Tax Law

How to unlock savings with Foreign Trade Zones

U.S. Today, manufacturers are faced with a hostile, complex and volatile trade environment. Geopolitical tensions are a major concern in many parts of world. They impact supply chains and trigger the threat of trade tariffs under Donald Trump’s new presidency. Foreign-Trade Zones: What’s the idea? Moreover, new Section 301 tariffs are constantly being added on products such as steel, aluminium, EV, lithium-ion batteries, and many other commodities, meaning that companies must be proactive to stay ahead in this fast-changing landscape.

Against this backdrop, using a Foreign-Trade Zone (FTZ) could be a smart move to mitigate risk, while unlocking significant cost savings.

Foreign-Trade Zones: What’s the idea?

FTZs give domestic manufacturers a level playing field with offshore rivals, by alleviating the tariff burden that would otherwise make it more cost-effective to base operations overseas.

Think of FTZs as duty-free shopping areas. FTZs may be located in the United States, but the goods and materials inside them have not yet been “customized” and have not entered the Commerce of the United States. Duties are only collected when goods or materials enter the U.S. marketplace from the FTZ. And if the goods are exported from the FTZ there is an opportunity to eliminate duty payment altogether.

They offer multiple ways to reduce import duties, including deferral, elimination, and reduction through tariff shifts. Companies can also save on local state taxes and generate cost savings by streamlining supply chain operations.

FTZs are not just for large corporations or those near ports or airports. FTZs are available anywhere in the U.S., so even small and medium-sized businesses can benefit. Businesses can designate their own or third parties’ existing facilities as FTZs – there is no need to build new plants or warehouses.

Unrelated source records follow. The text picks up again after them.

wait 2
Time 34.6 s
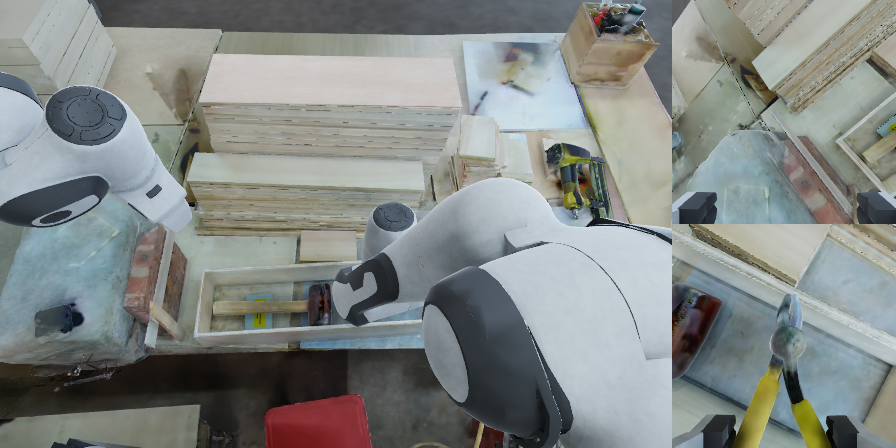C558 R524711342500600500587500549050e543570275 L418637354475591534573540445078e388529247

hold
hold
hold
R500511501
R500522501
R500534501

How do FTZs help save money and mitigate risk?

FTZs enable companies to save money, increase competitiveness and mitigate risk by:

  1. Insulating them against trade policy volatility – FTZs allow businesses to make strategic choices that lower costs and provide certainty overpayments. For example, they can choose to lock in tariff rates at the point where goods enter the FTZ, or at the time they leave it, enabling them to pay whichever rate is lower.
  2. Allowing them to manage deployment – When using FTZs, companies can defer duty payments indefinitely until the goods enter the U.S. market, helping smooth out cash flow. Exporting goods to another country will not incur any U.S. duties. Manufacturers can also take advantage of “inverted tariffs”, whereby they can elect to pay duty on the raw materials or component parts instead of on the finished product if doing so results in a lower tariff.
  3. Facilitating compliance – Using FTZs for duty-free storage and export also reduces the risk of incurring penalties for non-compliance with complex trade regulations because they give trade compliance professionals space and flexibility to manage risk and make informed sourcing decisions.
  1. Enabling inventory optimization – There’s no time limit on whether to send goods to the U.S. market for sale or to export them to another country. Businesses can store safety stock in times of high demand without paying duty, and wait until the best time to release the product. It’s also possible to mitigate the duty on scrap or unusable materials by reporting these in a particular way under FTZ rules.
  2. Streamlining customs operations and supply chains – Goods can get where they need to go quicker because many FTZ operators enjoy direct delivery privileges and simpler filings to secure release from the port of unlading. FTZs also open up other non-U.S. market opportunities, such as Canada and Latin America. They can help mitigate risks associated with international trade, such as fluctuations in currency exchange rates, trade disputes, or supply chain disruptions.

Creating strategic advantage in a high-stakes environment

The stakes are high: millions of dollars could be on the line. Trade compliance professionals are gaining more influence in companies because they understand the importance of making the best decisions to protect the bottom-line and avoid risk. As this happens, they are increasingly being seen as a strategic partner, rather than as a cost center.

Companies operating in an FTZ have to adhere to strict procedures and requirements, and compliance is key. Companies must keep detailed records for each product and include information about their inventory control and recording systems (ICRS) in the reports they submit to Customs. Sophisticated FTZ software specifically designed for this purpose is invaluable, to ensure that compliance is robust and that the process of meeting those obligations is as straightforward as possible, such as by using software that enables self-filing.

Delivering flexibility and stability in an uncertain world

An FTZ isn’t the right route for every business, but companies shouldn’t ignore the potential advantages or be put off by the perceived complexity of setting them up. Cost-benefit analyses can be used to determine if it is worth it and what the potential benefits are. If just one area can be identified where tax can be deferred, minimized or eliminated, the substantial dollar savings could be a powerful inducement.

In an uncertain and volatile environment, the flexibility and stability that FTZs provide should not be underestimated. They can help businesses reduce risk and compete better in a global marketplace, especially when trade tensions are high.